Actually, I've been saying for some time that not only is Tyson the first to fill Carl Sagan's shoes, he's arguably doing an even better job. Tyson seems totally at ease in front of an audience; Sagan never did.

100%. NDT did a great job of the COSMOS reboot, and I understand he was Ann Druyan's first choice.

The only thing I disliked about the new COSMOS was the cheap, poorly animated cartoons. One of the key appeals and strengths of the original COSMOS was the mini-documentaries that told the stories of individuals and their contributions to science, e.g. Johannes Kepler and Jean-François Champollion

There are 8 planets in our solar system, and that's a very reliable number. If we merge dwarf planets into the planet category, then the number will be "large and unknown". Either way, never again will the count be the "9" we were taught in school.

Scientific understanding changes, and people have to adapt to that.

Agree with this too. I used to be in the "Pluto is a planet" camp, but three things have convinced me that the IAU have got this right...

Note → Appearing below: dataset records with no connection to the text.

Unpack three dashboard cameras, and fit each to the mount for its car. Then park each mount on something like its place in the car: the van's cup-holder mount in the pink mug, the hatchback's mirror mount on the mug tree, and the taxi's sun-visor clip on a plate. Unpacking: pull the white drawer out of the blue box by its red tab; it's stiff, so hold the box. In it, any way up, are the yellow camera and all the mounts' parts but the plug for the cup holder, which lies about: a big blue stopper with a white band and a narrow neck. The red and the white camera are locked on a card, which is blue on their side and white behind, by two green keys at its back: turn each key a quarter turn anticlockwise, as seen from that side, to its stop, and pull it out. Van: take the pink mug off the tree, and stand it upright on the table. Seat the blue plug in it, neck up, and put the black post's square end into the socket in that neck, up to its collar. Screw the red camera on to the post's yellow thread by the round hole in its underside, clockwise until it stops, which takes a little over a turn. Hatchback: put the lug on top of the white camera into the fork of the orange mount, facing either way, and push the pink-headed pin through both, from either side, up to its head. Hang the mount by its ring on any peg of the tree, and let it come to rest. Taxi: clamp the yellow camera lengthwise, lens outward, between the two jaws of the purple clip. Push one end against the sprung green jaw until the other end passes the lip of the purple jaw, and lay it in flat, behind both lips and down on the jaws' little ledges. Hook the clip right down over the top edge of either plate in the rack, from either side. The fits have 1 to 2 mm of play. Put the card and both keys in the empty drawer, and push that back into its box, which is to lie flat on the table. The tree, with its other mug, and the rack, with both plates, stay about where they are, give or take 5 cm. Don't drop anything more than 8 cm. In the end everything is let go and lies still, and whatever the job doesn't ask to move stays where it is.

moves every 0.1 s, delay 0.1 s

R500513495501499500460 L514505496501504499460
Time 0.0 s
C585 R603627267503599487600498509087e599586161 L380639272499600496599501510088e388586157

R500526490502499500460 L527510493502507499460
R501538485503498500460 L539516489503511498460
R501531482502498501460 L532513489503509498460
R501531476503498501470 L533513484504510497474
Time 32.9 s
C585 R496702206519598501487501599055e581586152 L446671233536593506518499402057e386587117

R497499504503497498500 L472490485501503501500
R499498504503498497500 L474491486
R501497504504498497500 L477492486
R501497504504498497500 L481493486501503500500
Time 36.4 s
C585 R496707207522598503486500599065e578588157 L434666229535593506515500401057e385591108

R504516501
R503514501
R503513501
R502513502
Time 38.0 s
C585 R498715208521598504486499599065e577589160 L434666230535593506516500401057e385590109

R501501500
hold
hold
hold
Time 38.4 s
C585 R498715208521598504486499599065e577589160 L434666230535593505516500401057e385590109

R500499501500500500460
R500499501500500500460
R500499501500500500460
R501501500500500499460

1. Pluto's orbit is highly eccentric (so much so that it crosses the orbit of  another planet. No other planet does this.). It is also highly inclined to the orbits of the 8 planets

2. This diagram

Orbitally, Pluto has more in common with the Kuiper Belt object Eris than it has with any of the planets


3. This comparison

Pluto is not much bigger that the Kuiper Belt object Eris, and is actually less massive!! If Pluto is a planet, then Eris is also a planet, and any other Kuiper belt object the size of Eris or bigger (and there could be thousands of them) would also have to be classed as planets.

Nothing wrong with bodies large enough to have achieved hydrostatic equilibrium but too small to have deuterium fusion being planets.  As a classification is is far more rational than the IAU one, with the risible nonsense about "clearing the neighbourhood".  I would doubt however that there are thousands of them, in our solar system at least.